The first week consisted of six full days of class leaving us with the Sunday off. Alberto asked me if I wanted to join him on a road ride starting at his hotel in Guelph. I agreed to meet him riding over on Sunday morning. We went on a brisk 40 mile ride through the countryside. I learned Alberto had spent 14 years as a bike courier in Toronto. He had incredible bike handling skills. I watched him balance his Cervello at a traffic light by clipping out one foot, turning the front wheel to the side, then keeping the bike stationary with his foot on the front tire. After returning to Guelph I rode back to my hotel for a total of 62 miles. I spent the rest of the day doing laundry, food shopping and homework. The microwave and mini-fridge in my hotel room were getting used extensively as I was preparing most of my meals there.
|Scene along the bike route to class|
|Another farm. Note the Canadian flag|
|This private pond was one of my favorite views|
|Entering the industrial area where Winterborne Bicycle Institute is located|
Beginning the second week I started to feel tired. The daily commute, the intense day of learning and the never ending home work were wearing me down. I was not fully confident I could absorb enough of the material to pass the final written exam and the bike assembly evaluation. A failing grade would result in no credit for the course and no certificate. Of course, I would still come away with any knowledge and skill I was capable of retaining. I made peace with that concept taking the pressure off myself. I wanted to enjoy the experience and not be stressed out for the remainder of the course. Despite being tired I stuck with the daily bike commute. It was so enjoyable to ride there I looked forward to it each day.
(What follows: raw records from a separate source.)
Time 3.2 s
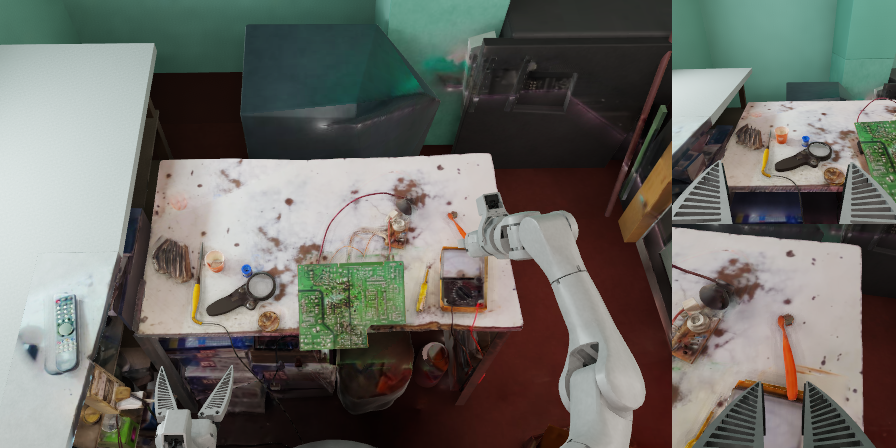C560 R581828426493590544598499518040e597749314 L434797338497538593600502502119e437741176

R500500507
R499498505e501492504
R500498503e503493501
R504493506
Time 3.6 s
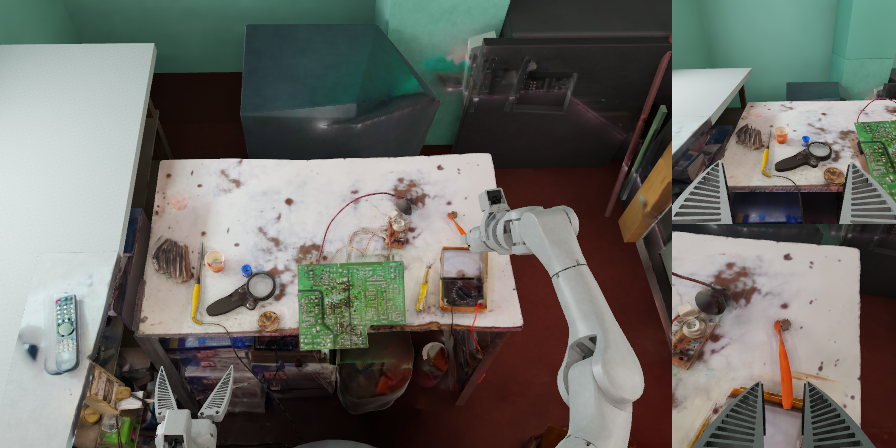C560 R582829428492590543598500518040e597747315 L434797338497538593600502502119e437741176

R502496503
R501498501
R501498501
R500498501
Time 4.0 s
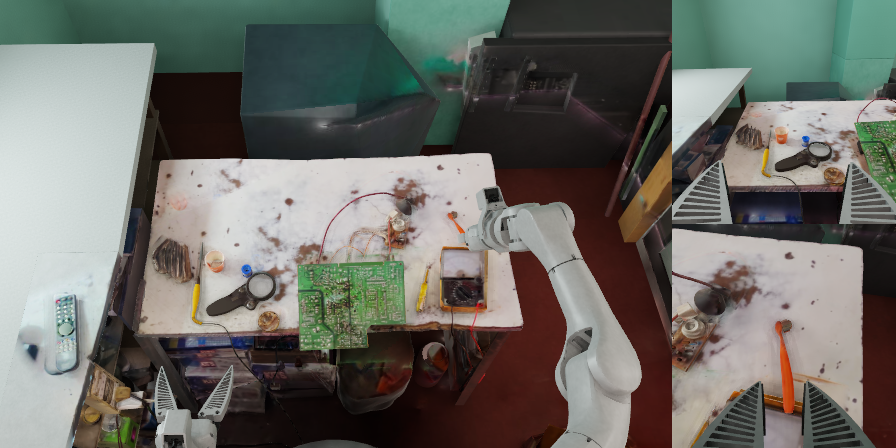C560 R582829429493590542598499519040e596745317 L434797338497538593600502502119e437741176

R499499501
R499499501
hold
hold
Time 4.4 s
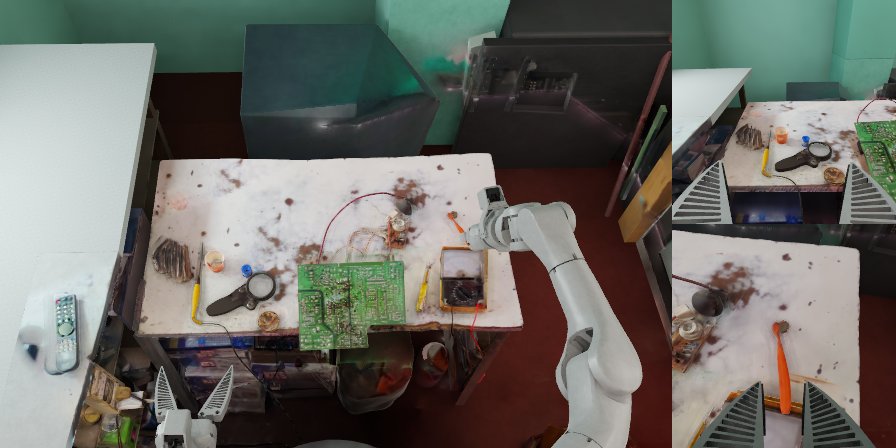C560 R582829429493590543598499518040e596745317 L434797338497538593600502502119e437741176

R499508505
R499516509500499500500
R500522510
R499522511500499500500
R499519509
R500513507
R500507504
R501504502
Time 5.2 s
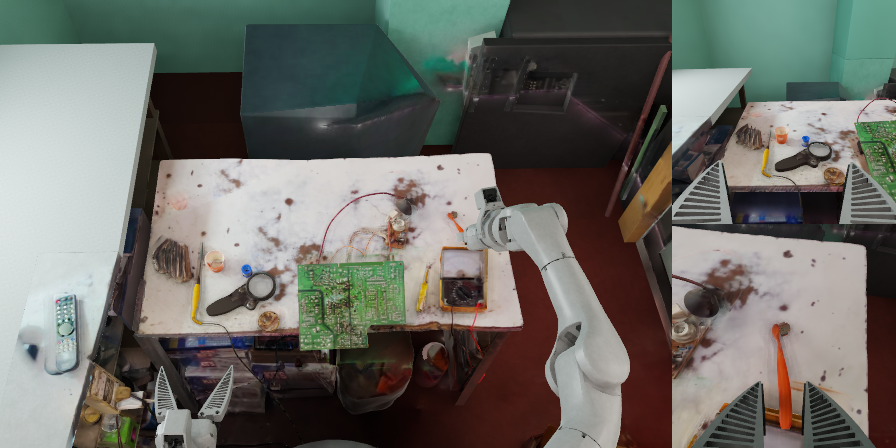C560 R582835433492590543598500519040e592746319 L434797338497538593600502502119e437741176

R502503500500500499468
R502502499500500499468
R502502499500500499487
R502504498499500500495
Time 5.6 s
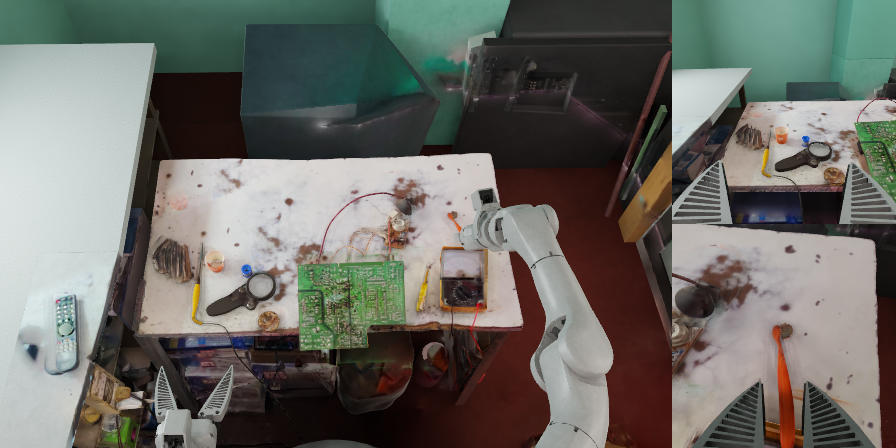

I worked on my home work assignments to the best of my ability, sometimes lugging three volumes of text books back and forth in a back pack. I also made an effort to retain as much as I could from the classroom sessions.
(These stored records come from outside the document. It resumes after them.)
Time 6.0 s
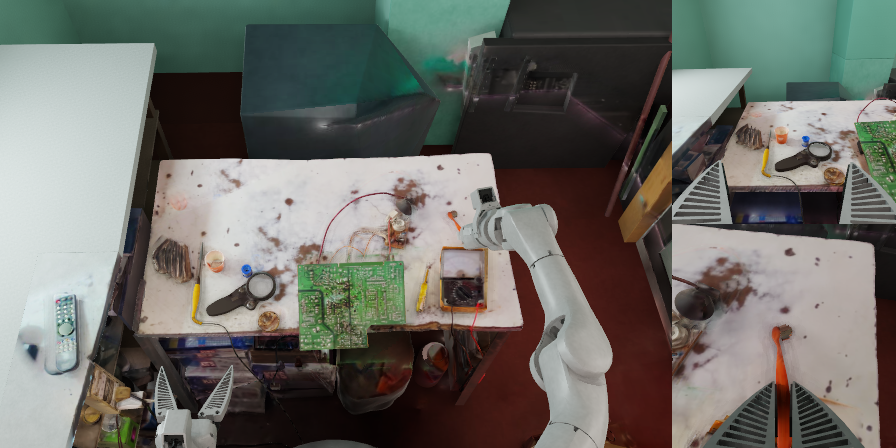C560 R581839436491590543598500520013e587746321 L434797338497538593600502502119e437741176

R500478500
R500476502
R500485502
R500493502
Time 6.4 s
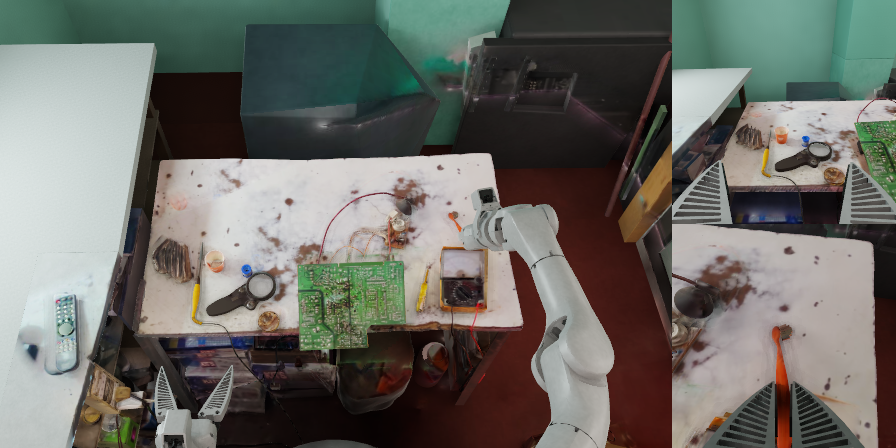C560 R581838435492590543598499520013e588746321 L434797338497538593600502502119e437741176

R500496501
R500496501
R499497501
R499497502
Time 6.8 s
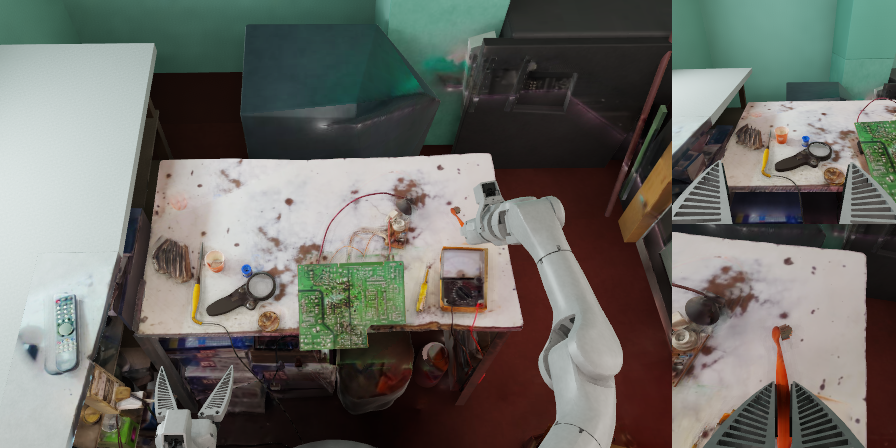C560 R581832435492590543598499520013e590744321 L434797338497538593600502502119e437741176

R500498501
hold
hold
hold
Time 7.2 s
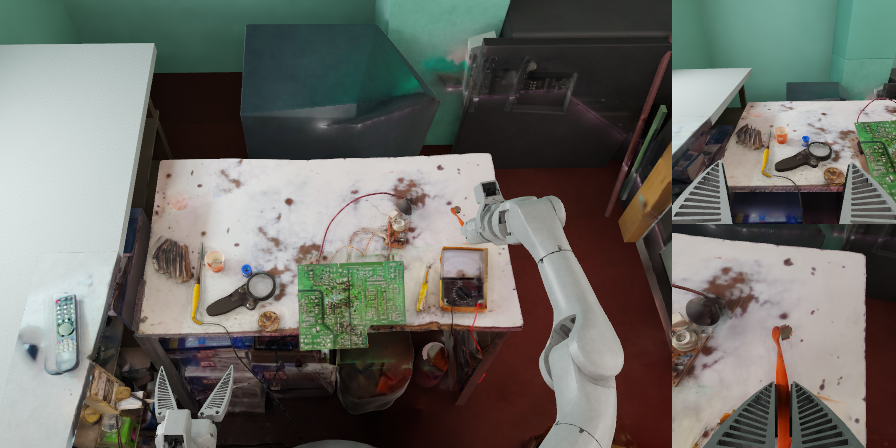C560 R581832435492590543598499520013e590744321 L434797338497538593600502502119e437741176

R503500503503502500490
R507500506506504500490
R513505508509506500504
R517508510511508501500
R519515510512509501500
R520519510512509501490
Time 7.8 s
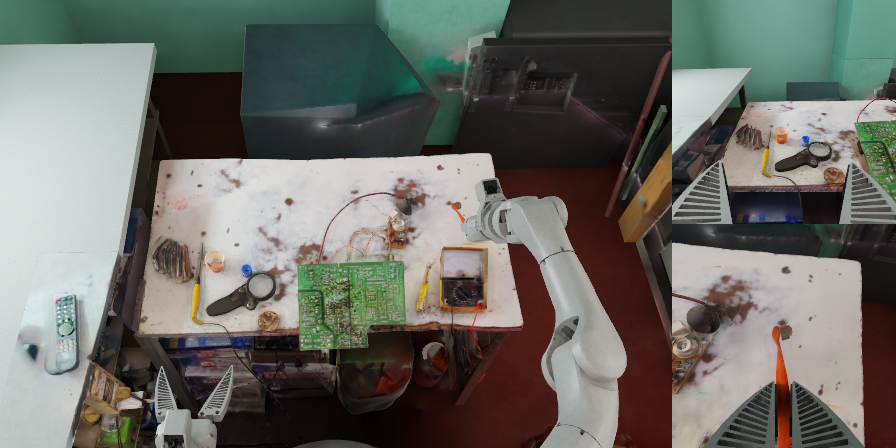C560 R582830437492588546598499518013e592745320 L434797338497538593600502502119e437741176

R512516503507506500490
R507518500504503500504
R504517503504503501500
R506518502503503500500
|A relaxing break is taken as Jay demonstrates his technique with the "Spud Launcher". The gophers in the adjacent field quake with fear at the sound of those potatoes flying overhead.|
As usual, I arrived by bike on the final day, which would consist of a three hour written exam and a three hour bike assembly. The written exam was the first business of the day. It was an open book test, so we could use the five classroom text books provided to us. There were 103 questions in total. A score of 70% would be needed to pass. I took the entire three hours to complete mine. After the lunch break we would begin the evaluated bike assembly. We were given brand new bikes in boxes and would completely assemble them taking care that all the components were correctly set up and all fasteners were torqued to specifications. It would take three hours to complete the project. Jay and Alberto carefully inspected the project bikes grading the students on the quality of the work. We took a break while waiting for our final grades. When the calculations were complete I learned I had passed the course. While I could have lived with myself if I had failed passing was far better. Despite being hard the two weeks were enjoyable. The nine other participants were all fellow bike enthusiasts some were already employed as bike mechanics. The time spent with this group and the instructors was pleasant and memorable.
|The graduating class and instructors at the end of the two week program. The vintage cruiser was the property of WBI, not my daily commuter.|
I would recommend this program to anyone looking to improve their knowledge of the mechanical workings of the bicycle. Enrollment is through Conestoga College the course number is: MECH 1234.